この日は北井さんにとって出発前夜、まさに明日から北の果てに移動して歩き出さんというタイミング。そんな大事な最後の晩餐(笑?)ながら、オークランド滞在は一泊ということで、急きょお会いする時間を作っていただくことになった。

3000キロを歩かんとするなんて、いったいどんな猛者が・・・と思いきや、宿のロビーに現れた北井さんは中肉中背、柔らかい雰囲気をまとったごく普通の日本人。笑顔で挨拶をしてくれて、こちらもすぐにリラックスして話をすることができた。

でも、宿から夕食の場所まで一緒に歩き出すと、すぐに「やっぱりテ・アラロアのハイカーなんだ」と思わされることになる。
というのも、そのしっかりした早い足取りが熟練のハイカーそのものなのだ。
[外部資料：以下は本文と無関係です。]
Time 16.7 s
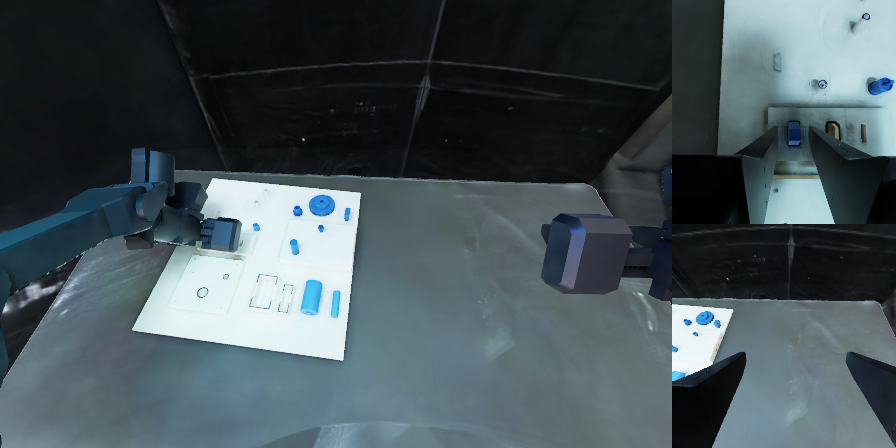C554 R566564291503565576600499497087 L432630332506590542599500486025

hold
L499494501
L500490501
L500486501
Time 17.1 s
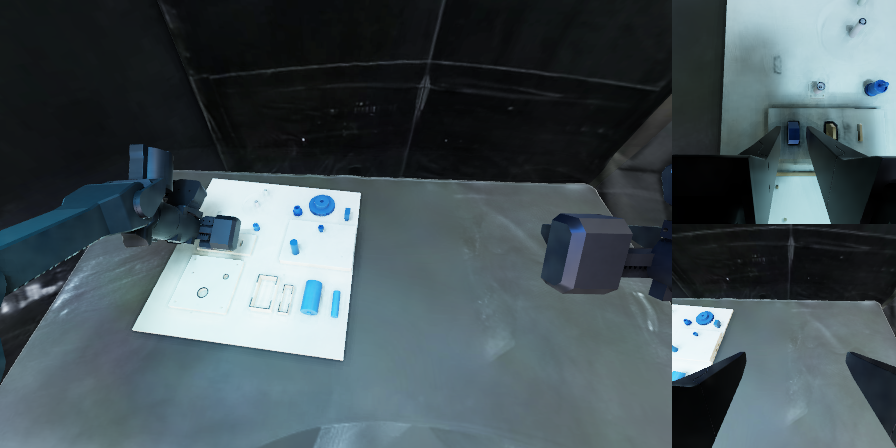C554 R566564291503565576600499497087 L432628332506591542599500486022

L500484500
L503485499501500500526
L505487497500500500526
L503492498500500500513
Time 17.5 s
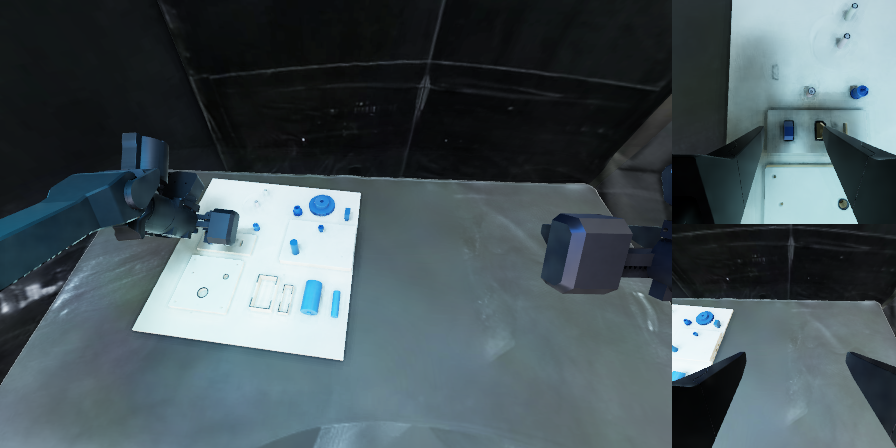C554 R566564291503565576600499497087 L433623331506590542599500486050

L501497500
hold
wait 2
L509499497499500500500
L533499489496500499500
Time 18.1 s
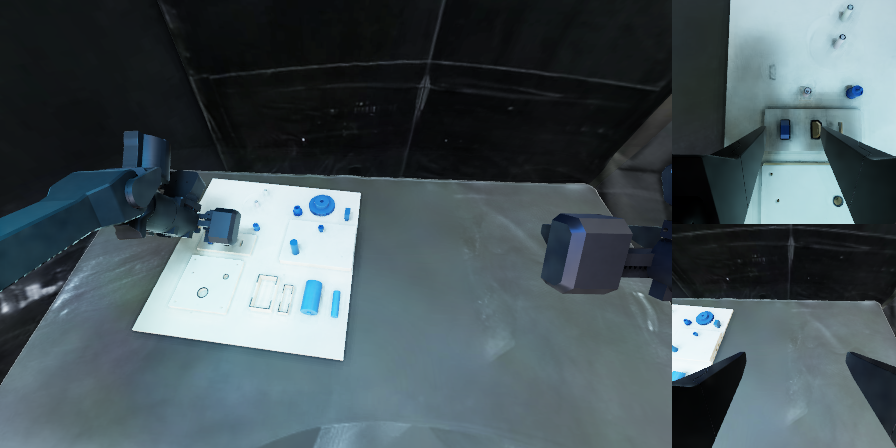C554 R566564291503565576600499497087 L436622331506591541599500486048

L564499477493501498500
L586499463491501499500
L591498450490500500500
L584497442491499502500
僕も日本やNZで毎週のように山歩きをする手前、人の歩き方やスピードを見るとなんとなく「この人はアウトドアをやってるなぁ」というのはわかる。そして北井さんのそれは、オークランドで久々に感じる「ヤマ屋の足取り」。内心面白いなぁと思いながら、海沿いのレストランに向かったのだった。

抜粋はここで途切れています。